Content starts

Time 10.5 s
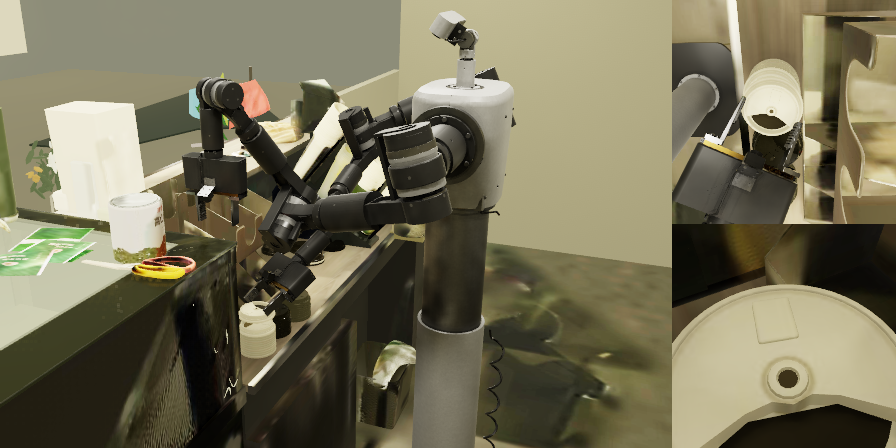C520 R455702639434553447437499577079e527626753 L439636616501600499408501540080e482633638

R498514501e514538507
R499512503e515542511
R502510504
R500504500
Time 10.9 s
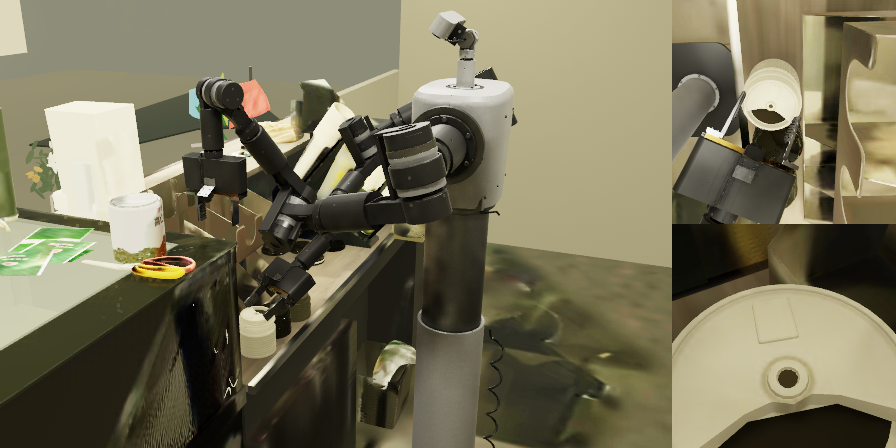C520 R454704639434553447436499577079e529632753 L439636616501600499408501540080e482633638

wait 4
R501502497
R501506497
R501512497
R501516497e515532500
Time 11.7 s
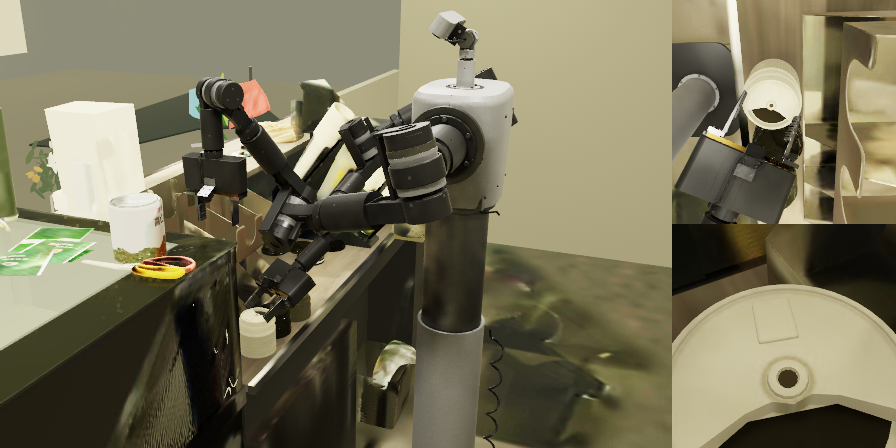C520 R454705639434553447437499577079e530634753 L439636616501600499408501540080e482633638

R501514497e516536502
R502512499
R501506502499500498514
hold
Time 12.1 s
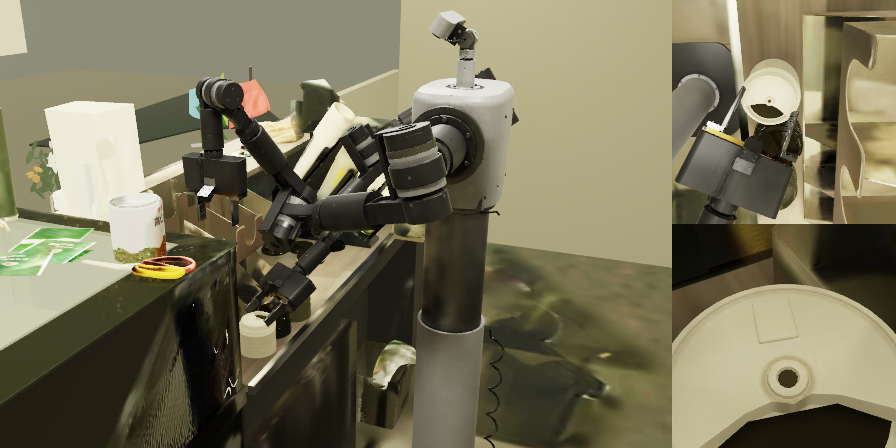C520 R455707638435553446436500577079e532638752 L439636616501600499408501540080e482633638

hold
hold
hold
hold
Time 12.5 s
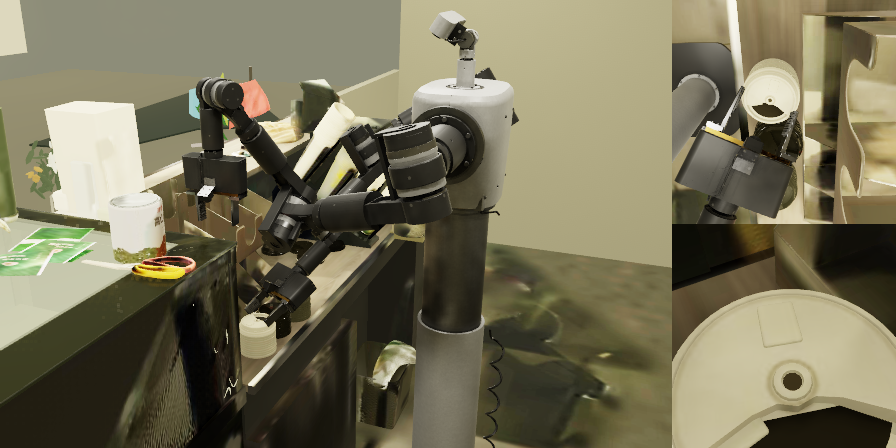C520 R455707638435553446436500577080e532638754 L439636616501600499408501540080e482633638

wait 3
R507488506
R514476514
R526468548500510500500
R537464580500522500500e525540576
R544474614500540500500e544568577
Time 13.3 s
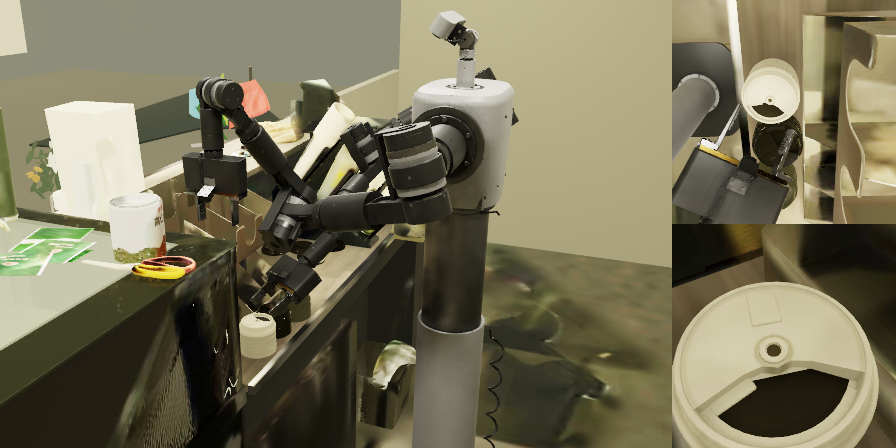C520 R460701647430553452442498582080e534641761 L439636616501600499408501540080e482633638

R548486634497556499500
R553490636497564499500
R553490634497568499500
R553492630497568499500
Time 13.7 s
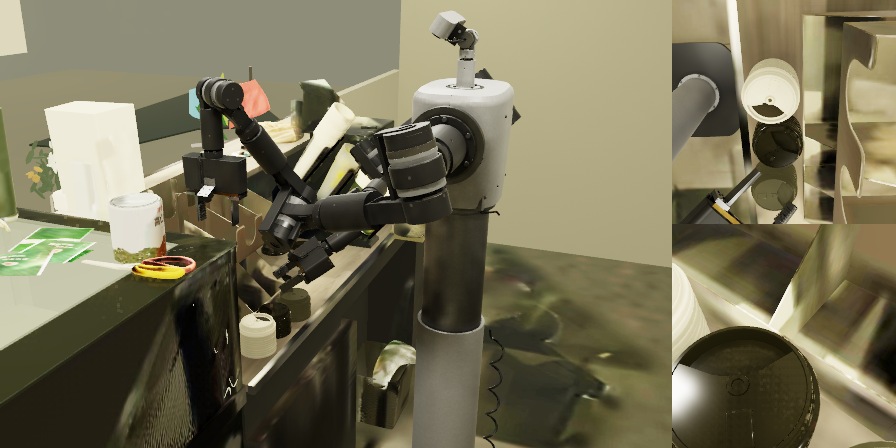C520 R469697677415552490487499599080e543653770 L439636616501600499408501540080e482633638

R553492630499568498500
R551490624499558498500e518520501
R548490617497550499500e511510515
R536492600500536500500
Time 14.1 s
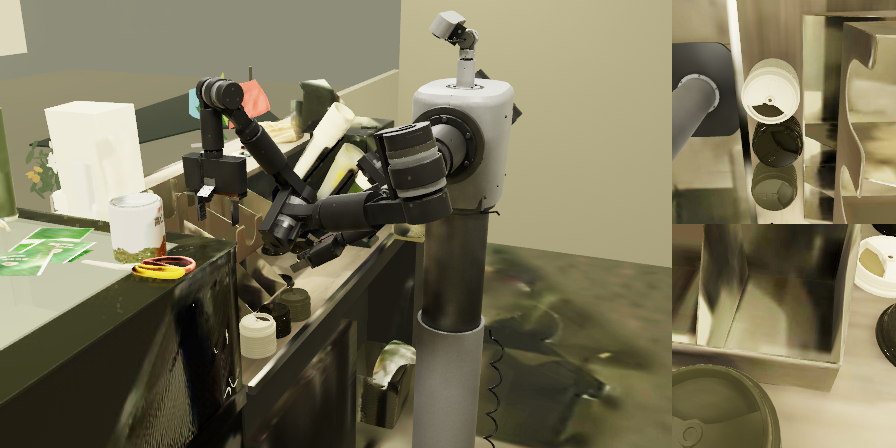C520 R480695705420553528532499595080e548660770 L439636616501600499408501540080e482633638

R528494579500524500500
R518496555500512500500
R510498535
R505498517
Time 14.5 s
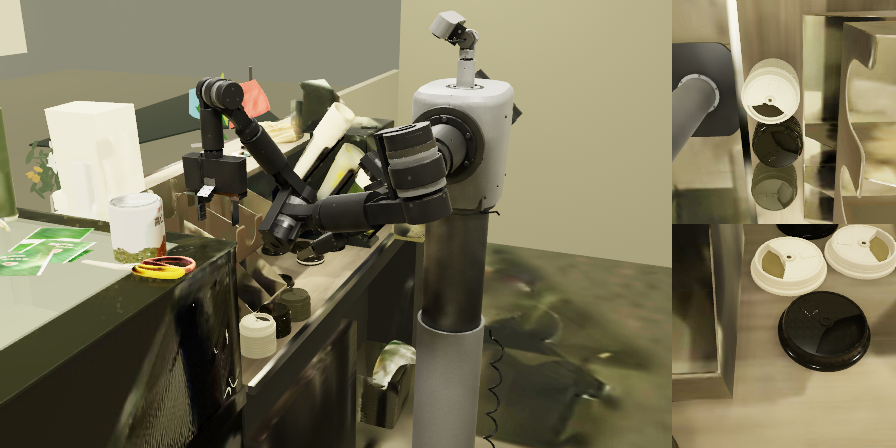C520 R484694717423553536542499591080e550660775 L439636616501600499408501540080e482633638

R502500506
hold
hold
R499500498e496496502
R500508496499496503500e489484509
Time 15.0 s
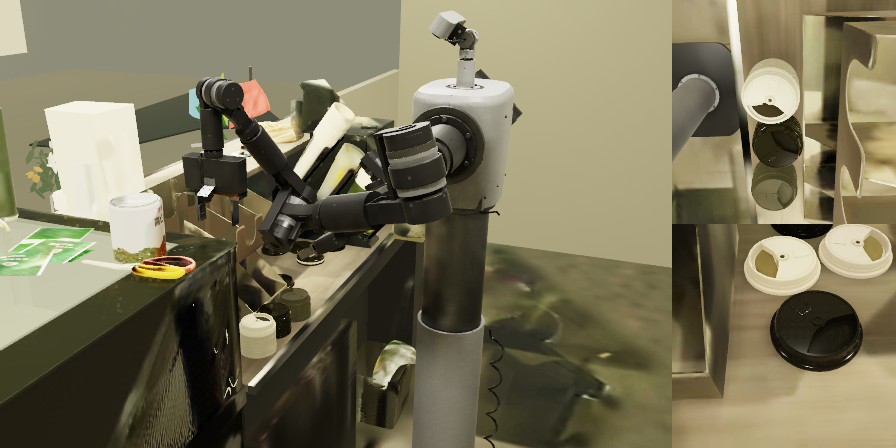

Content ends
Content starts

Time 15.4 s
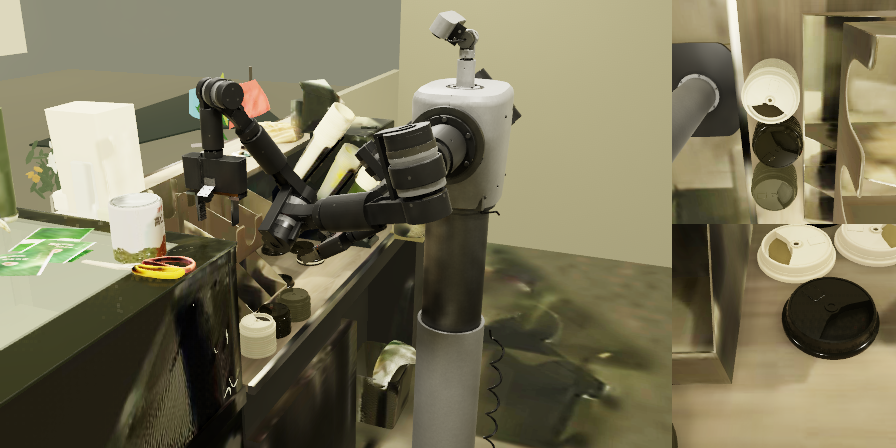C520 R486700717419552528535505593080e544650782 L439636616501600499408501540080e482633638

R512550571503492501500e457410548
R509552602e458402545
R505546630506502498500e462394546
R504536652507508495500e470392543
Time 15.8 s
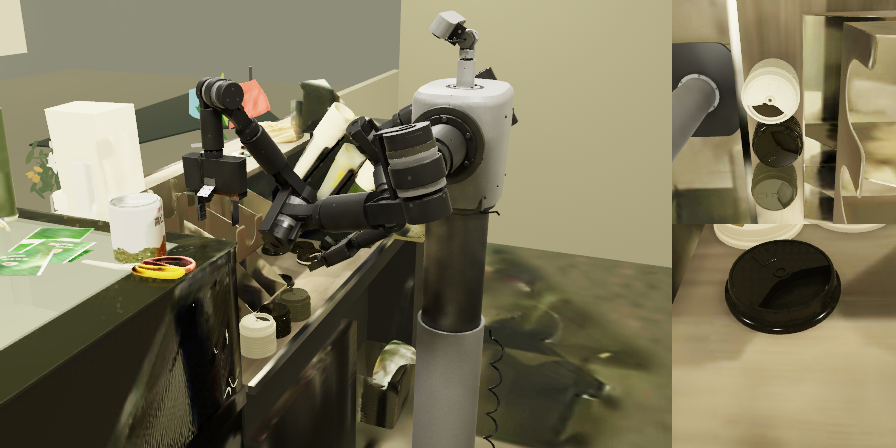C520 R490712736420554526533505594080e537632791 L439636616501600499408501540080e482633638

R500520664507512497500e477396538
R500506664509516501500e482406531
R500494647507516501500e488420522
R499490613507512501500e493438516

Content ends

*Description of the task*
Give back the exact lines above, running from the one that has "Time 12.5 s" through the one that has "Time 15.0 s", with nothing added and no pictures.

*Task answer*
Time 12.5 s
C520 R455707638435553446436500577080e532638754 L439636616501600499408501540080e482633638

wait 3
R507488506
R514476514
R526468548500510500500
R537464580500522500500e525540576
R544474614500540500500e544568577
Time 13.3 s
C520 R460701647430553452442498582080e534641761 L439636616501600499408501540080e482633638

R548486634497556499500
R553490636497564499500
R553490634497568499500
R553492630497568499500
Time 13.7 s
C520 R469697677415552490487499599080e543653770 L439636616501600499408501540080e482633638

R553492630499568498500
R551490624499558498500e518520501
R548490617497550499500e511510515
R536492600500536500500
Time 14.1 s
C520 R480695705420553528532499595080e548660770 L439636616501600499408501540080e482633638

R528494579500524500500
R518496555500512500500
R510498535
R505498517
Time 14.5 s
C520 R484694717423553536542499591080e550660775 L439636616501600499408501540080e482633638

R502500506
hold
hold
R499500498e496496502
R500508496499496503500e489484509
Time 15.0 s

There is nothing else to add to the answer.